The second part is a classification block consisting of cascaded finite-aperture trainable diffraction layers, which can achieve mode-features compression. That is, it controls the wide OAM spectrum distribution (which has contained the mode-features of the image) through different diffractive loss of various OAM modes and eventually results in the output of specific one or a few OAM states, achieving mode-feature OAM encoding. The mode dispersion pulse and phase distribution of diffraction layers are commonly trained through multi-task learning at the target of the required output OAM modes.

The scientists summarize the operational principle of their CNN, saying "The input raw data in the space domain of images should be transformed into OAM domain to represent many OAM mode combs. But most non-zero amplitude coefficients terms in these OAM mode combs concentrate on the low-order OAM mode components which indicate sparse OAM information feature with underlying commonalities. This is the main difficulty in extracting OAM feature information.

"Inspired by CNNs that enhance the prediction accuracy through inserting a convolution-based feature extraction block before classifying, we construct a CNN in OAM domain to overcome the issue of precisely extraction of the OAM features. Therefore, the parametric complexity of high-dimensional data (images for example) can be greatly reduced by CNN after abstracting the OAM features of input data in their raw form."

They tested their intelligent mode-feature OAM encoding with a classification task of distinguishing 10 kinds of handwritten digits (in the MNIST database) as 10 individual OAM modes.
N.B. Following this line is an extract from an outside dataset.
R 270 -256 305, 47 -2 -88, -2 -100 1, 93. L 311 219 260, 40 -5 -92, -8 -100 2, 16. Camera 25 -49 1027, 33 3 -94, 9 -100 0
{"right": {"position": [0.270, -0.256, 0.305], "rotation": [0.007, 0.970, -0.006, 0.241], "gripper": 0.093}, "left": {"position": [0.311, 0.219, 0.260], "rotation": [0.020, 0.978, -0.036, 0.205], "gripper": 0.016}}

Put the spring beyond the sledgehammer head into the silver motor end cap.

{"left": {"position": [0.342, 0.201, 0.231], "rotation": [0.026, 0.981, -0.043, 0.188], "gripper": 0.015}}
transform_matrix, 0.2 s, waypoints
The classification accuracy reached 96%. This OAM encoding technique has also been introduced in wireless optical communication system. The team encoded three types of images of T-shirts, trousers, and ankle boots (in the Fashion-MNIST database) into the three strongest weight OAM modes with an accuracy of 93.3% for information transmission.
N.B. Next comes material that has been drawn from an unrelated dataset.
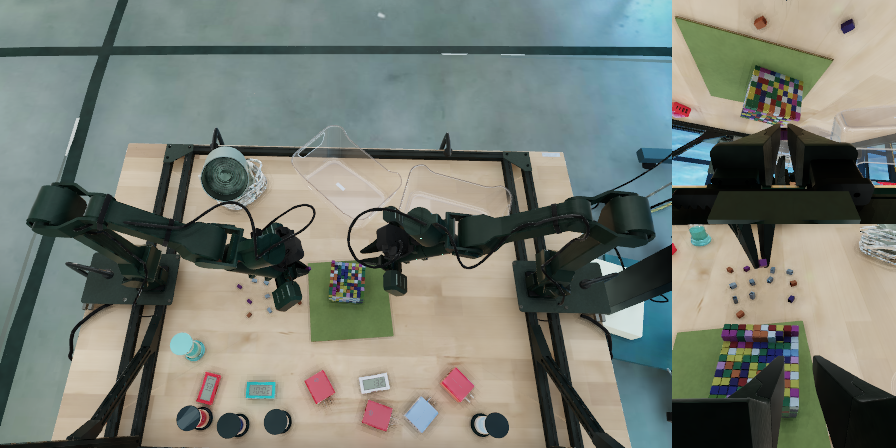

They found that this encoding method has extremely high anti-eavesdropping ability, because the inherent lateral offset of the eavesdropper (relative to the communication receiver) can directly lead to inaccurate measurement of OAM mode (eavesdropping failure). Further combining the mode-feature OAM encoding with an OAM multiplexing hologram as decoding system, they demonstrated an end-to-end switchable image display, which is a wireless communication with all optical information encoding, transmission and display.

Moreover, they verified the function of all-optical dimension reduction of images for abnormal detection. In this function, "BUS" images and "SUV" images were used to train the CNN to achieve a specific output of a superposed OAM mode states distribution, separately. Interestingly, when abnormal images (other graphs not belonging to these two categories) are input to the network, they occupy different OAM mode distributions with the two distributions of "BUS" and "SUV," so that they can be found with an abnormal label.

Discussing the physical meaning and future development of this technique, the scientists observe, "We propose a universal mechanism for converting data features into OAM states through all optical machine learning, which can achieve free transformation of any information in the OAM dimension. It opens a new door for intelligent OAM encoding of specific databases and images at the speed of light and breaking the bottleneck of optical dimensionality reduction in the OAM domain, which is expected to play a huge role in the future areas of high-capacity and high-security optical neural network for various machine vision tasks."